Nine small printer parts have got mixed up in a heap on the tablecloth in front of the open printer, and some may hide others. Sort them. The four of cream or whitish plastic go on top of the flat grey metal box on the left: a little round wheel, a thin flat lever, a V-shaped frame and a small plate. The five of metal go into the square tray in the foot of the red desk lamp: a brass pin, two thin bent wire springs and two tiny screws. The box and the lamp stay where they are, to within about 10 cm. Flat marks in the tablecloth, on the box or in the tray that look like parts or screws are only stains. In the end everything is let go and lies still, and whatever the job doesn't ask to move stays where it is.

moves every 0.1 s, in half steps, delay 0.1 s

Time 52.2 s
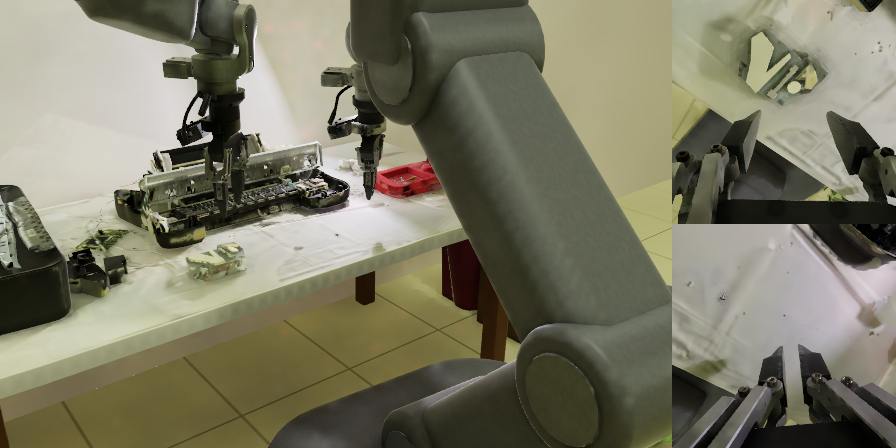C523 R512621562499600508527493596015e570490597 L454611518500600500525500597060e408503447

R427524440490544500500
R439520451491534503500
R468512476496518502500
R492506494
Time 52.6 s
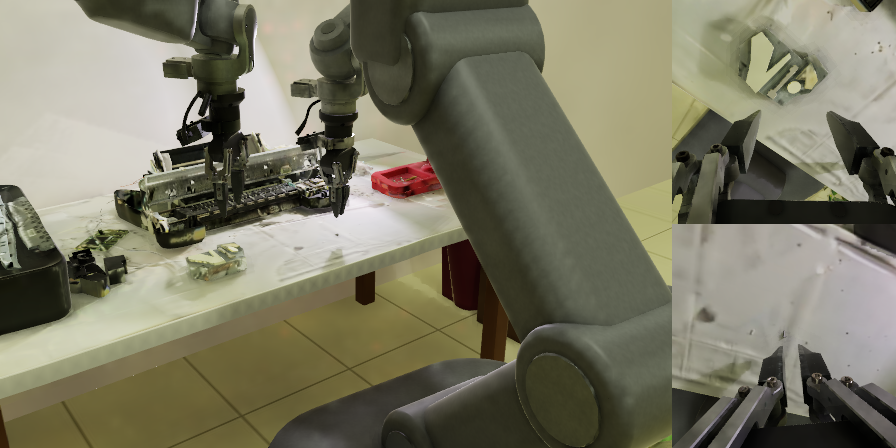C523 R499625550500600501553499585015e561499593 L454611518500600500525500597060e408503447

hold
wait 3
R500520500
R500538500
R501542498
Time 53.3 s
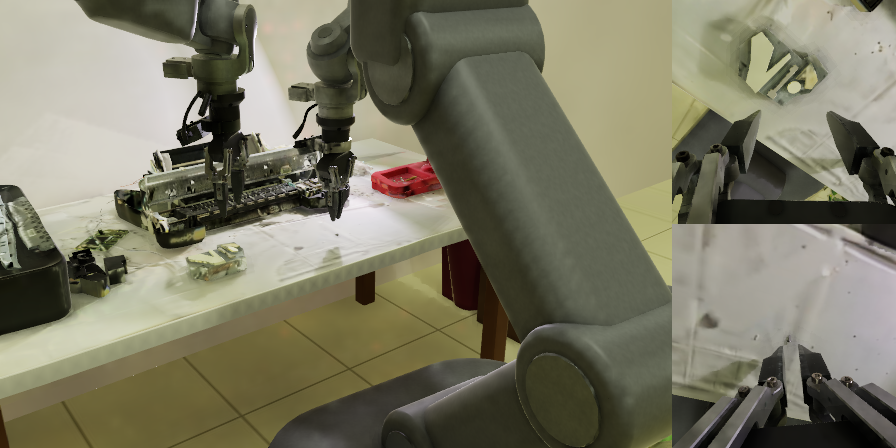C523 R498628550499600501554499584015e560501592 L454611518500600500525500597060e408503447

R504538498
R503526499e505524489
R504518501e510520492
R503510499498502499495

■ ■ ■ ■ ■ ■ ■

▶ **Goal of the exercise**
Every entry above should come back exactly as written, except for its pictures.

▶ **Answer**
Nine small printer parts have got mixed up in a heap on the tablecloth in front of the open printer, and some may hide others. Sort them. The four of cream or whitish plastic go on top of the flat grey metal box on the left: a little round wheel, a thin flat lever, a V-shaped frame and a small plate. The five of metal go into the square tray in the foot of the red desk lamp: a brass pin, two thin bent wire springs and two tiny screws. The box and the lamp stay where they are, to within about 10 cm. Flat marks in the tablecloth, on the box or in the tray that look like parts or screws are only stains. In the end everything is let go and lies still, and whatever the job doesn't ask to move stays where it is.

moves every 0.1 s, in half steps, delay 0.1 s

Time 52.2 s
C523 R512621562499600508527493596015e570490597 L454611518500600500525500597060e408503447

R427524440490544500500
R439520451491534503500
R468512476496518502500
R492506494
Time 52.6 s
C523 R499625550500600501553499585015e561499593 L454611518500600500525500597060e408503447

hold
wait 3
R500520500
R500538500
R501542498
Time 53.3 s
C523 R498628550499600501554499584015e560501592 L454611518500600500525500597060e408503447

R504538498
R503526499e505524489
R504518501e510520492
R503510499498502499495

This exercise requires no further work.